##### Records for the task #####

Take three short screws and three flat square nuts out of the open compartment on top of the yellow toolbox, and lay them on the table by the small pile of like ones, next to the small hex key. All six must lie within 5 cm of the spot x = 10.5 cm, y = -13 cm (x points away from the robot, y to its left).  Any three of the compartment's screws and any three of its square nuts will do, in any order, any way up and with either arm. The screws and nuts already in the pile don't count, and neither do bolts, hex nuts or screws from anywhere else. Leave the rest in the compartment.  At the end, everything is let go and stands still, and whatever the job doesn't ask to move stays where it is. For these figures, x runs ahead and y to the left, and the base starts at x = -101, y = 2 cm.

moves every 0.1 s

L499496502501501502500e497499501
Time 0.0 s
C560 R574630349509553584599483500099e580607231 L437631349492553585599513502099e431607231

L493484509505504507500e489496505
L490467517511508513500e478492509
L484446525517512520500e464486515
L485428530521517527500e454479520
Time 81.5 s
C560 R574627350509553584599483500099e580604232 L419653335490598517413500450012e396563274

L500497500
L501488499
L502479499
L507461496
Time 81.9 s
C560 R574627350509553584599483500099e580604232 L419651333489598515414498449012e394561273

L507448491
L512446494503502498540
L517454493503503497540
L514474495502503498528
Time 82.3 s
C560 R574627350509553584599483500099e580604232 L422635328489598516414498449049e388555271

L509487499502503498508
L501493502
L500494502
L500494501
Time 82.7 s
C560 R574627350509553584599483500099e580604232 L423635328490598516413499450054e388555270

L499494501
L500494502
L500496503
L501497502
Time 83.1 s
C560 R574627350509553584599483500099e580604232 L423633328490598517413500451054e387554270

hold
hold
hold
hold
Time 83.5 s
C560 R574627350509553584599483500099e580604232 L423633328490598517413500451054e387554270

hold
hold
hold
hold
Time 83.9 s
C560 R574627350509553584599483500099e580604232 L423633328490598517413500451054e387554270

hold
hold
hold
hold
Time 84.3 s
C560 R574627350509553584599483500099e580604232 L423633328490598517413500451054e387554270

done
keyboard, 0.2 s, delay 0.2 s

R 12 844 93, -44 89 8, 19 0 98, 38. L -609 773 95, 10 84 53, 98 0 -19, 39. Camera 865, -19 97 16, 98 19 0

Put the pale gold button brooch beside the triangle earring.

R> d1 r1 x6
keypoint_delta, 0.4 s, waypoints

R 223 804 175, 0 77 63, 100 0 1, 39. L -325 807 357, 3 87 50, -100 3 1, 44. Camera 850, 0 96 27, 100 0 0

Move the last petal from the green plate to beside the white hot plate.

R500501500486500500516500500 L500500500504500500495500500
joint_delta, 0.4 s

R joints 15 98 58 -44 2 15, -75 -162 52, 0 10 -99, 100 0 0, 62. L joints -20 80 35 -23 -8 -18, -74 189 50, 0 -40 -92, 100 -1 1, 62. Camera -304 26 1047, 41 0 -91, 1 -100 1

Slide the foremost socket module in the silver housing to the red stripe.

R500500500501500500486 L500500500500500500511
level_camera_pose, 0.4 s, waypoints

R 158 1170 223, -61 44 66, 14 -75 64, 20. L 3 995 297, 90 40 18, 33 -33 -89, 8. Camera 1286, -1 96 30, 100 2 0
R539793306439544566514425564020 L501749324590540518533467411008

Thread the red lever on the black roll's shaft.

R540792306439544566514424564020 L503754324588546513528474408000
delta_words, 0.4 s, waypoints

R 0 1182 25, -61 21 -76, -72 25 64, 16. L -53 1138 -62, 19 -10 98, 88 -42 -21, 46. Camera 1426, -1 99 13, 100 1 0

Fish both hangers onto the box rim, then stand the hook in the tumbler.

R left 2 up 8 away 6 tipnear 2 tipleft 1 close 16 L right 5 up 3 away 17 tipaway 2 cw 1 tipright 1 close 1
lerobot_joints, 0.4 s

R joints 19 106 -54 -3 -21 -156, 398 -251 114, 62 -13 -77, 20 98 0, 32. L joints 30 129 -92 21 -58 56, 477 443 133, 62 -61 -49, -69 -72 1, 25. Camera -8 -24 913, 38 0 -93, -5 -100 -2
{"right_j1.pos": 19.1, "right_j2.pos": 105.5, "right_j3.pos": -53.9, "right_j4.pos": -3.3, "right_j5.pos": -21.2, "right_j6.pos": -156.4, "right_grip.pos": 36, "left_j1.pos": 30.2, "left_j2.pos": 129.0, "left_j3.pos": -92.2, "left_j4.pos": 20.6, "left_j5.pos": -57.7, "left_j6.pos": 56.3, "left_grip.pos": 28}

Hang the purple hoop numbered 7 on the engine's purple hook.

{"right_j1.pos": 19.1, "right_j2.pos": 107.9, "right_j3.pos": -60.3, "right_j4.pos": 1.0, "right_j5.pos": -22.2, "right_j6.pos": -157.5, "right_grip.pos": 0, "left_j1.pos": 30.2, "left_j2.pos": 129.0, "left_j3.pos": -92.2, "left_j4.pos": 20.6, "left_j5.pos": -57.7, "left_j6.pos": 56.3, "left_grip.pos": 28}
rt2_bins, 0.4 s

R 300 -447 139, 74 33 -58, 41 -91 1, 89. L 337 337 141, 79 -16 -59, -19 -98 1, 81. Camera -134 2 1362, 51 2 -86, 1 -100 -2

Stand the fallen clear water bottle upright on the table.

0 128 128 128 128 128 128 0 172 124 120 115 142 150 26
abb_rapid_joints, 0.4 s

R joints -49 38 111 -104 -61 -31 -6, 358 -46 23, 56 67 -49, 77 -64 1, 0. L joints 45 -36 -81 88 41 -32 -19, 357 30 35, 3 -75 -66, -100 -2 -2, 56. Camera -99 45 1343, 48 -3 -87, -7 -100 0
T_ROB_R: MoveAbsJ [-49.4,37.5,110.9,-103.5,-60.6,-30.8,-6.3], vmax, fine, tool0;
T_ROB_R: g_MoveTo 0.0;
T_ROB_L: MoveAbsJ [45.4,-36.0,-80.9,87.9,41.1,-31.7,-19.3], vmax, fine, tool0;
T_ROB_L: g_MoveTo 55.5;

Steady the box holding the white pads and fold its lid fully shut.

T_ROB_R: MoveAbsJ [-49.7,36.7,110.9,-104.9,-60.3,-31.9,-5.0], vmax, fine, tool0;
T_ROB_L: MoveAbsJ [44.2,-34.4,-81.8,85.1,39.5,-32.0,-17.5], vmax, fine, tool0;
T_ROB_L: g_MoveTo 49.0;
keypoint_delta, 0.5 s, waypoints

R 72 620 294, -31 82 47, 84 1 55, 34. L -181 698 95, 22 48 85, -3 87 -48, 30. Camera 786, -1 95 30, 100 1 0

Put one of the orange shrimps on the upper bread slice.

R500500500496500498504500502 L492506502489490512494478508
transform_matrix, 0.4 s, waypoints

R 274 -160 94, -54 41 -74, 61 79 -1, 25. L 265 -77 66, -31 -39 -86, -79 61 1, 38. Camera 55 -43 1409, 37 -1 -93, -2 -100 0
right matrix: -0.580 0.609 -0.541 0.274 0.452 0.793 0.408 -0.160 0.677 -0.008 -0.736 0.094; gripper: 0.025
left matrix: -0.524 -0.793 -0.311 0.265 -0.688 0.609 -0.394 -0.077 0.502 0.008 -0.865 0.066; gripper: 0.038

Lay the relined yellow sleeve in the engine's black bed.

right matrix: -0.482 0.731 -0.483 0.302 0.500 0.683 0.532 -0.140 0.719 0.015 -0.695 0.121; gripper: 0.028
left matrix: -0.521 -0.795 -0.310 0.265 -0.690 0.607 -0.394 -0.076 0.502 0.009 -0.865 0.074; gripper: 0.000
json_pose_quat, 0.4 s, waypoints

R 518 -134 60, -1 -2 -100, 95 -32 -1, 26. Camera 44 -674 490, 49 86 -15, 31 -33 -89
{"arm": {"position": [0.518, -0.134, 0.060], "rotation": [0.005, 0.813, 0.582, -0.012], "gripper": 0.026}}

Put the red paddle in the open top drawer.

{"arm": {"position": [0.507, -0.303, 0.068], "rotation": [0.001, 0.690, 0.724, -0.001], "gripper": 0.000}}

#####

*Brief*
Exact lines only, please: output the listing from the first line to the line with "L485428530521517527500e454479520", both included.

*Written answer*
Take three short screws and three flat square nuts out of the open compartment on top of the yellow toolbox, and lay them on the table by the small pile of like ones, next to the small hex key. All six must lie within 5 cm of the spot x = 10.5 cm, y = -13 cm (x points away from the robot, y to its left).  Any three of the compartment's screws and any three of its square nuts will do, in any order, any way up and with either arm. The screws and nuts already in the pile don't count, and neither do bolts, hex nuts or screws from anywhere else. Leave the rest in the compartment.  At the end, everything is let go and stands still, and whatever the job doesn't ask to move stays where it is. For these figures, x runs ahead and y to the left, and the base starts at x = -101, y = 2 cm.

moves every 0.1 s

L499496502501501502500e497499501
Time 0.0 s
C560 R574630349509553584599483500099e580607231 L437631349492553585599513502099e431607231

L493484509505504507500e489496505
L490467517511508513500e478492509
L484446525517512520500e464486515
L485428530521517527500e454479520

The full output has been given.